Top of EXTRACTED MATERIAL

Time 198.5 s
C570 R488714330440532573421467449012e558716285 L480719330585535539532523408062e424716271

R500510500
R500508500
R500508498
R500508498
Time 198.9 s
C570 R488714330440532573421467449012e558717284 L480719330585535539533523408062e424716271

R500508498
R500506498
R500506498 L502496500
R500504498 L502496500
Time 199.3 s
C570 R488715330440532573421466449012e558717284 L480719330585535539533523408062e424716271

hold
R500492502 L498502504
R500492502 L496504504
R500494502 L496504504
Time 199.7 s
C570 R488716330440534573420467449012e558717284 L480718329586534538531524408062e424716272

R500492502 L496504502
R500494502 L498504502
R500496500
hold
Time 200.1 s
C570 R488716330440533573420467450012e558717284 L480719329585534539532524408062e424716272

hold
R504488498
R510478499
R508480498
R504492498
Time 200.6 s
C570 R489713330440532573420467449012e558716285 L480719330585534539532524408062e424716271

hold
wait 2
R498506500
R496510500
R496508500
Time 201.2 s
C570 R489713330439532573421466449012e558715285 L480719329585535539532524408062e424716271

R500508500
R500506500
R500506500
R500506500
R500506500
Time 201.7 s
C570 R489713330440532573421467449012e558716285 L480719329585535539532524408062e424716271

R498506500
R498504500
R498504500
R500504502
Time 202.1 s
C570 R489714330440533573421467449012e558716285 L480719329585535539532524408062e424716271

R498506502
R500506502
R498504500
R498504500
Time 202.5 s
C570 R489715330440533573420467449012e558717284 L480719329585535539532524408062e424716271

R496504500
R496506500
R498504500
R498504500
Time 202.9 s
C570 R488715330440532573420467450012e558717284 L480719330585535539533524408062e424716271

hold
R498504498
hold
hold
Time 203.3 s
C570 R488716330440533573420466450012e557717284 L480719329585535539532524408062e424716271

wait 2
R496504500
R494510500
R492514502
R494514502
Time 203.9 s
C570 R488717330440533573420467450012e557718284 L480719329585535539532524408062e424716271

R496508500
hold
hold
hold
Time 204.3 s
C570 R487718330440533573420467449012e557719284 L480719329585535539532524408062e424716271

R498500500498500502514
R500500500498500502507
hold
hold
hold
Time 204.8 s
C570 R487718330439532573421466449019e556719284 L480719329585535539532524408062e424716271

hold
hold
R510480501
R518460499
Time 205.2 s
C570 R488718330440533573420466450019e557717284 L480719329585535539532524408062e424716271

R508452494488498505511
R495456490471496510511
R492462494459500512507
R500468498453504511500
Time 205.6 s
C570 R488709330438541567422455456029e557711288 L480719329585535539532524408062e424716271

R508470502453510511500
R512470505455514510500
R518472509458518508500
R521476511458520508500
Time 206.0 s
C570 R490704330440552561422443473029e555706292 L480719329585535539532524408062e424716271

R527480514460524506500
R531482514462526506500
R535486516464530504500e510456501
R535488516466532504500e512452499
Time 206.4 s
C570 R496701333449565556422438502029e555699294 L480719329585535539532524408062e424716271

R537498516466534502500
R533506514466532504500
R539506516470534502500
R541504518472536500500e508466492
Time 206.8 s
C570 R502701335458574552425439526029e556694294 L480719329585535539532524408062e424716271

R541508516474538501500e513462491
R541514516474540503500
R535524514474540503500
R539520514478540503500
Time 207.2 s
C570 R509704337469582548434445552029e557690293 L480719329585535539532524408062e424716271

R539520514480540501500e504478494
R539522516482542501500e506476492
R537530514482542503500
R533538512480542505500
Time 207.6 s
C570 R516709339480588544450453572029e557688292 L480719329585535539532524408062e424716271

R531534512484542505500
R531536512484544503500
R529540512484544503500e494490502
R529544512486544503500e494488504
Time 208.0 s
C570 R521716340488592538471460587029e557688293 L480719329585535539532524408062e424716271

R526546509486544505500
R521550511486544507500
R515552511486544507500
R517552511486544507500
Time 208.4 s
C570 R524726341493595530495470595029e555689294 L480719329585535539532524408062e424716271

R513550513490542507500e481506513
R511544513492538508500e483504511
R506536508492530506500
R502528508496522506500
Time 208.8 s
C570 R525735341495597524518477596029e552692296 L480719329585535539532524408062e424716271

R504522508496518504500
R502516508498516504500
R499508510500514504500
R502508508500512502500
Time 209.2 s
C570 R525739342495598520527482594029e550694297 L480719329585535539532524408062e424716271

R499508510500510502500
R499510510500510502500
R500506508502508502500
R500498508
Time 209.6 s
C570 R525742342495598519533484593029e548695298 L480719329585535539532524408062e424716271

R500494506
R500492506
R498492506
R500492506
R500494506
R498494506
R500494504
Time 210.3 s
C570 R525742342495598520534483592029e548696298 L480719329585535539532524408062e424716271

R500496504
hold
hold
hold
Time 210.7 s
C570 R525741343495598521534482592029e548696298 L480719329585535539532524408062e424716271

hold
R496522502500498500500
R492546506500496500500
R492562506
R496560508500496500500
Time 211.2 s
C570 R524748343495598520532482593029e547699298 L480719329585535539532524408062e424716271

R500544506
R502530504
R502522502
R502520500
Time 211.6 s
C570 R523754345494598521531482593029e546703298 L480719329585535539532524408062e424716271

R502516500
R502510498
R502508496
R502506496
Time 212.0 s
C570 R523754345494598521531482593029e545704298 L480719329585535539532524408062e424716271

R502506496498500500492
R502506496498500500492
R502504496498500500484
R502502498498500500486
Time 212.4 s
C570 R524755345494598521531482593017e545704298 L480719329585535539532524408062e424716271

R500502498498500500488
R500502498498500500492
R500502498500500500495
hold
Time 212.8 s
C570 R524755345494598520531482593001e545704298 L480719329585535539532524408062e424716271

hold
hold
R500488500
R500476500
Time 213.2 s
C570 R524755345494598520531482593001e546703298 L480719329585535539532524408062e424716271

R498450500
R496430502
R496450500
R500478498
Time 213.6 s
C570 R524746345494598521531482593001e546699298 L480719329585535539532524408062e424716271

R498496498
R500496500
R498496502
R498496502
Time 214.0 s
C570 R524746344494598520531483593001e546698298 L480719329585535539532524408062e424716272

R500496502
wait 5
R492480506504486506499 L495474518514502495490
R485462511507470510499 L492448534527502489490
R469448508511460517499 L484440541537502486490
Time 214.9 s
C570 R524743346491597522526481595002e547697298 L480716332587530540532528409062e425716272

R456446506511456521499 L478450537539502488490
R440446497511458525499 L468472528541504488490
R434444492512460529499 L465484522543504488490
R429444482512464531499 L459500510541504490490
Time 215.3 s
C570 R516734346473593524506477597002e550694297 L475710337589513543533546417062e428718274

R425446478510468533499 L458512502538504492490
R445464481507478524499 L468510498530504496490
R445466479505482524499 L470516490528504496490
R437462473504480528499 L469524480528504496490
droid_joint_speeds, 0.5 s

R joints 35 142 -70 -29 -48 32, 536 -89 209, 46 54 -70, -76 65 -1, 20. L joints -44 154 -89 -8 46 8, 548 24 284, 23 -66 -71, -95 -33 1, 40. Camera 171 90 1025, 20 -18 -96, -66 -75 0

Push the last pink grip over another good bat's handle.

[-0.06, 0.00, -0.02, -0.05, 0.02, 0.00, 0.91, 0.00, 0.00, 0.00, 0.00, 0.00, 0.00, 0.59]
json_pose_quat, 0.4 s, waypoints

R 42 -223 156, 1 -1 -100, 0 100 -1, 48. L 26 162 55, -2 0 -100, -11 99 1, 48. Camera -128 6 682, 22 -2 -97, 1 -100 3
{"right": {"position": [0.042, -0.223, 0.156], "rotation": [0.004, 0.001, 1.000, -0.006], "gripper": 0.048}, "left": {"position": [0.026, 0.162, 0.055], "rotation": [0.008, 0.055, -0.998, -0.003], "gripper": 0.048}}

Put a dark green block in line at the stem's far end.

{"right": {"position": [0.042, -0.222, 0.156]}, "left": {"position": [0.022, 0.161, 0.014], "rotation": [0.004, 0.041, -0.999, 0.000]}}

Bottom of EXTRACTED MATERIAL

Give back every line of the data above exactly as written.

Time 198.5 s
C570 R488714330440532573421467449012e558716285 L480719330585535539532523408062e424716271

R500510500
R500508500
R500508498
R500508498
Time 198.9 s
C570 R488714330440532573421467449012e558717284 L480719330585535539533523408062e424716271

R500508498
R500506498
R500506498 L502496500
R500504498 L502496500
Time 199.3 s
C570 R488715330440532573421466449012e558717284 L480719330585535539533523408062e424716271

hold
R500492502 L498502504
R500492502 L496504504
R500494502 L496504504
Time 199.7 s
C570 R488716330440534573420467449012e558717284 L480718329586534538531524408062e424716272

R500492502 L496504502
R500494502 L498504502
R500496500
hold
Time 200.1 s
C570 R488716330440533573420467450012e558717284 L480719329585534539532524408062e424716272

hold
R504488498
R510478499
R508480498
R504492498
Time 200.6 s
C570 R489713330440532573420467449012e558716285 L480719330585534539532524408062e424716271

hold
wait 2
R498506500
R496510500
R496508500
Time 201.2 s
C570 R489713330439532573421466449012e558715285 L480719329585535539532524408062e424716271

R500508500
R500506500
R500506500
R500506500
R500506500
Time 201.7 s
C570 R489713330440532573421467449012e558716285 L480719329585535539532524408062e424716271

R498506500
R498504500
R498504500
R500504502
Time 202.1 s
C570 R489714330440533573421467449012e558716285 L480719329585535539532524408062e424716271

R498506502
R500506502
R498504500
R498504500
Time 202.5 s
C570 R489715330440533573420467449012e558717284 L480719329585535539532524408062e424716271

R496504500
R496506500
R498504500
R498504500
Time 202.9 s
C570 R488715330440532573420467450012e558717284 L480719330585535539533524408062e424716271

hold
R498504498
hold
hold
Time 203.3 s
C570 R488716330440533573420466450012e557717284 L480719329585535539532524408062e424716271

wait 2
R496504500
R494510500
R492514502
R494514502
Time 203.9 s
C570 R488717330440533573420467450012e557718284 L480719329585535539532524408062e424716271

R496508500
hold
hold
hold
Time 204.3 s
C570 R487718330440533573420467449012e557719284 L480719329585535539532524408062e424716271

R498500500498500502514
R500500500498500502507
hold
hold
hold
Time 204.8 s
C570 R487718330439532573421466449019e556719284 L480719329585535539532524408062e424716271

hold
hold
R510480501
R518460499
Time 205.2 s
C570 R488718330440533573420466450019e557717284 L480719329585535539532524408062e424716271

R508452494488498505511
R495456490471496510511
R492462494459500512507
R500468498453504511500
Time 205.6 s
C570 R488709330438541567422455456029e557711288 L480719329585535539532524408062e424716271

R508470502453510511500
R512470505455514510500
R518472509458518508500
R521476511458520508500
Time 206.0 s
C570 R490704330440552561422443473029e555706292 L480719329585535539532524408062e424716271

R527480514460524506500
R531482514462526506500
R535486516464530504500e510456501
R535488516466532504500e512452499
Time 206.4 s
C570 R496701333449565556422438502029e555699294 L480719329585535539532524408062e424716271

R537498516466534502500
R533506514466532504500
R539506516470534502500
R541504518472536500500e508466492
Time 206.8 s
C570 R502701335458574552425439526029e556694294 L480719329585535539532524408062e424716271

R541508516474538501500e513462491
R541514516474540503500
R535524514474540503500
R539520514478540503500
Time 207.2 s
C570 R509704337469582548434445552029e557690293 L480719329585535539532524408062e424716271

R539520514480540501500e504478494
R539522516482542501500e506476492
R537530514482542503500
R533538512480542505500
Time 207.6 s
C570 R516709339480588544450453572029e557688292 L480719329585535539532524408062e424716271

R531534512484542505500
R531536512484544503500
R529540512484544503500e494490502
R529544512486544503500e494488504
Time 208.0 s
C570 R521716340488592538471460587029e557688293 L480719329585535539532524408062e424716271

R526546509486544505500
R521550511486544507500
R515552511486544507500
R517552511486544507500
Time 208.4 s
C570 R524726341493595530495470595029e555689294 L480719329585535539532524408062e424716271

R513550513490542507500e481506513
R511544513492538508500e483504511
R506536508492530506500
R502528508496522506500
Time 208.8 s
C570 R525735341495597524518477596029e552692296 L480719329585535539532524408062e424716271

R504522508496518504500
R502516508498516504500
R499508510500514504500
R502508508500512502500
Time 209.2 s
C570 R525739342495598520527482594029e550694297 L480719329585535539532524408062e424716271

R499508510500510502500
R499510510500510502500
R500506508502508502500
R500498508
Time 209.6 s
C570 R525742342495598519533484593029e548695298 L480719329585535539532524408062e424716271

R500494506
R500492506
R498492506
R500492506
R500494506
R498494506
R500494504
Time 210.3 s
C570 R525742342495598520534483592029e548696298 L480719329585535539532524408062e424716271

R500496504
hold
hold
hold
Time 210.7 s
C570 R525741343495598521534482592029e548696298 L480719329585535539532524408062e424716271

hold
R496522502500498500500
R492546506500496500500
R492562506
R496560508500496500500
Time 211.2 s
C570 R524748343495598520532482593029e547699298 L480719329585535539532524408062e424716271

R500544506
R502530504
R502522502
R502520500
Time 211.6 s
C570 R523754345494598521531482593029e546703298 L480719329585535539532524408062e424716271

R502516500
R502510498
R502508496
R502506496
Time 212.0 s
C570 R523754345494598521531482593029e545704298 L480719329585535539532524408062e424716271

R502506496498500500492
R502506496498500500492
R502504496498500500484
R502502498498500500486
Time 212.4 s
C570 R524755345494598521531482593017e545704298 L480719329585535539532524408062e424716271

R500502498498500500488
R500502498498500500492
R500502498500500500495
hold
Time 212.8 s
C570 R524755345494598520531482593001e545704298 L480719329585535539532524408062e424716271

hold
hold
R500488500
R500476500
Time 213.2 s
C570 R524755345494598520531482593001e546703298 L480719329585535539532524408062e424716271

R498450500
R496430502
R496450500
R500478498
Time 213.6 s
C570 R524746345494598521531482593001e546699298 L480719329585535539532524408062e424716271

R498496498
R500496500
R498496502
R498496502
Time 214.0 s
C570 R524746344494598520531483593001e546698298 L480719329585535539532524408062e424716272

R500496502
wait 5
R492480506504486506499 L495474518514502495490
R485462511507470510499 L492448534527502489490
R469448508511460517499 L484440541537502486490
Time 214.9 s
C570 R524743346491597522526481595002e547697298 L480716332587530540532528409062e425716272

R456446506511456521499 L478450537539502488490
R440446497511458525499 L468472528541504488490
R434444492512460529499 L465484522543504488490
R429444482512464531499 L459500510541504490490
Time 215.3 s
C570 R516734346473593524506477597002e550694297 L475710337589513543533546417062e428718274

R425446478510468533499 L458512502538504492490
R445464481507478524499 L468510498530504496490
R445466479505482524499 L470516490528504496490
R437462473504480528499 L469524480528504496490
droid_joint_speeds, 0.5 s

R joints 35 142 -70 -29 -48 32, 536 -89 209, 46 54 -70, -76 65 -1, 20. L joints -44 154 -89 -8 46 8, 548 24 284, 23 -66 -71, -95 -33 1, 40. Camera 171 90 1025, 20 -18 -96, -66 -75 0

Push the last pink grip over another good bat's handle.

[-0.06, 0.00, -0.02, -0.05, 0.02, 0.00, 0.91, 0.00, 0.00, 0.00, 0.00, 0.00, 0.00, 0.59]
json_pose_quat, 0.4 s, waypoints

R 42 -223 156, 1 -1 -100, 0 100 -1, 48. L 26 162 55, -2 0 -100, -11 99 1, 48. Camera -128 6 682, 22 -2 -97, 1 -100 3
{"right": {"position": [0.042, -0.223, 0.156], "rotation": [0.004, 0.001, 1.000, -0.006], "gripper": 0.048}, "left": {"position": [0.026, 0.162, 0.055], "rotation": [0.008, 0.055, -0.998, -0.003], "gripper": 0.048}}

Put a dark green block in line at the stem's far end.

{"right": {"position": [0.042, -0.222, 0.156]}, "left": {"position": [0.022, 0.161, 0.014], "rotation": [0.004, 0.041, -0.999, 0.000]}}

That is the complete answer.